Here’s to the times I almost walked away:
I could no longer tell what was a passion or practiced and it ate slowly at me each and every
I could no longer see who I was as a woman, a Black woman, a Black woman who was considered a leader
I could not see the sunshine on a cloudy day or show my love to those who helped me change my ways
I was lost. I was broken. I was confused.
I was no longer the strong girl from Atlanta’s Zone 4 that could tell you what she stood for and what made her yell
I was alone.
I was alone in my own thoughts, pressured by perfection and the need to just be seen
I was dying to finally be recognized.
I figured that being the “about her business” Black girl who white people think does not exist would change how people perceived me.
But I was wrong.
I was wrong because the light the people used to see surrounding me was only controlled by me
And the struggles I had deep within were making the light so dim that people could not see who I was
They only saw what I used to be.
So here’s to the times where I almost walked away.

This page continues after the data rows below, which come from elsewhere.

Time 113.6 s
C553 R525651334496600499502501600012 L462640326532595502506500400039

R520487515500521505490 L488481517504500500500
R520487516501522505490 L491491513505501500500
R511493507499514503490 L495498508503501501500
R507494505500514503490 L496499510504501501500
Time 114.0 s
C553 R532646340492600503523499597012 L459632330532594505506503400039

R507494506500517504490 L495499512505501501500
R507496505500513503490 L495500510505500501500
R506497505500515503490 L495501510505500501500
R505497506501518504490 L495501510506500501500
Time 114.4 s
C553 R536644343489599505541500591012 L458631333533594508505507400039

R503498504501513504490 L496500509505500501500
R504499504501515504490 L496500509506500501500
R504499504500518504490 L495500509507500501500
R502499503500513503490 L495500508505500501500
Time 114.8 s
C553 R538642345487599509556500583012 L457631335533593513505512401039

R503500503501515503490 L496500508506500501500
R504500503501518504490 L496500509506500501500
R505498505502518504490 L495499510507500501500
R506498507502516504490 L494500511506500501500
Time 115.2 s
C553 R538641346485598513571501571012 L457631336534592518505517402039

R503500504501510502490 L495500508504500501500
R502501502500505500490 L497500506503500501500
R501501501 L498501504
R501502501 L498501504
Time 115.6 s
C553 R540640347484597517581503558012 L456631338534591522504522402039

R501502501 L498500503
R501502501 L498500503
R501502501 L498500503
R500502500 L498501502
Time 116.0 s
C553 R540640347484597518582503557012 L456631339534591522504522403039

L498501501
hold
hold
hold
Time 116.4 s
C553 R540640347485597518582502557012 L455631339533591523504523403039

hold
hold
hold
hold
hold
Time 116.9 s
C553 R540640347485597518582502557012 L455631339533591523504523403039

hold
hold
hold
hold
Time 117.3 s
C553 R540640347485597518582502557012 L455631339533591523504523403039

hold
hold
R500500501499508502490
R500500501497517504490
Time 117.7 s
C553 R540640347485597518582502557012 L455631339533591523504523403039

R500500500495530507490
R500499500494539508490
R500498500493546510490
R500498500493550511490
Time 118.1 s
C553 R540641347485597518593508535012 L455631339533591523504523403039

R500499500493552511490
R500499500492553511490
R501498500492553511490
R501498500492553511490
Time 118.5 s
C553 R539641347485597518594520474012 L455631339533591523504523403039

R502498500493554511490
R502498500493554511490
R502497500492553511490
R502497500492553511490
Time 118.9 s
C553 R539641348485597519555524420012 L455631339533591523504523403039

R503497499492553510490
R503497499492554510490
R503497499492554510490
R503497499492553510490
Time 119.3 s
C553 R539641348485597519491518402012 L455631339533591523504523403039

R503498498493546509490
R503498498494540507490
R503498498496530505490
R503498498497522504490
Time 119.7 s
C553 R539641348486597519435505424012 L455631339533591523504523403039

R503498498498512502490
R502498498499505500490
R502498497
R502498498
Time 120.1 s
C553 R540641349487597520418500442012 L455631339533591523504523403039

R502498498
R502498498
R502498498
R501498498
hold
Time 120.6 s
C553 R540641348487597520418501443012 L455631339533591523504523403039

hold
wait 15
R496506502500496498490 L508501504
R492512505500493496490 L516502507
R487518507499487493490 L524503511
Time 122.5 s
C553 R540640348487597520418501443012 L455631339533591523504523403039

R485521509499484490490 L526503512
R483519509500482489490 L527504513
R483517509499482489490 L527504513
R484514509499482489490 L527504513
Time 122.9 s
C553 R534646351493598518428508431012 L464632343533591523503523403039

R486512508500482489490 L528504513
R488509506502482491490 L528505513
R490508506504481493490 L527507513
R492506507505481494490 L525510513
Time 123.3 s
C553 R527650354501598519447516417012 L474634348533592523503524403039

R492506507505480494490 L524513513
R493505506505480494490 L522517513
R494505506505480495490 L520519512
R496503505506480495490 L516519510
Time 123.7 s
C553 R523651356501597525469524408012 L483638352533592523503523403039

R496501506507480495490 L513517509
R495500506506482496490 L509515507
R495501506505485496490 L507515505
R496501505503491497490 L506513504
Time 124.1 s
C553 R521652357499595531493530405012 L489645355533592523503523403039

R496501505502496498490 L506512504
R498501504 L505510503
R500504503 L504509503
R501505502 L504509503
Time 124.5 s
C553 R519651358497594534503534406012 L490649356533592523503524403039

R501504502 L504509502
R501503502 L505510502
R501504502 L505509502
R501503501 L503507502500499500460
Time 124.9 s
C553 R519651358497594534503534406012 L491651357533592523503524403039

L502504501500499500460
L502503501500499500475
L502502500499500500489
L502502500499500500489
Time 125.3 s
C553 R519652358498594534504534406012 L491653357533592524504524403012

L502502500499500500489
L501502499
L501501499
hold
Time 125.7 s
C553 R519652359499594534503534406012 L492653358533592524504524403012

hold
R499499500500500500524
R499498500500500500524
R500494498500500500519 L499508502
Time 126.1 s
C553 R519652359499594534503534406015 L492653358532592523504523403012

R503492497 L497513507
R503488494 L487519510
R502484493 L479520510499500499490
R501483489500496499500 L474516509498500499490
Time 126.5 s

Here’s to the times that I felt so alone
The times when I felt like everything fell upon my shoulders
I figured I had to be the next Black Superwoman, but oh how I was mistaken
See everyone wants to be a hero, but nobody knows the struggles it brings
They see the accolades, the love, the girls who looked up to me
But I was a broken mess on the inside because the pressure stated to get to me
The pressure came from my want to change the world, but be the best student I could be
I wanted to make my name known, but what would the essential costs be?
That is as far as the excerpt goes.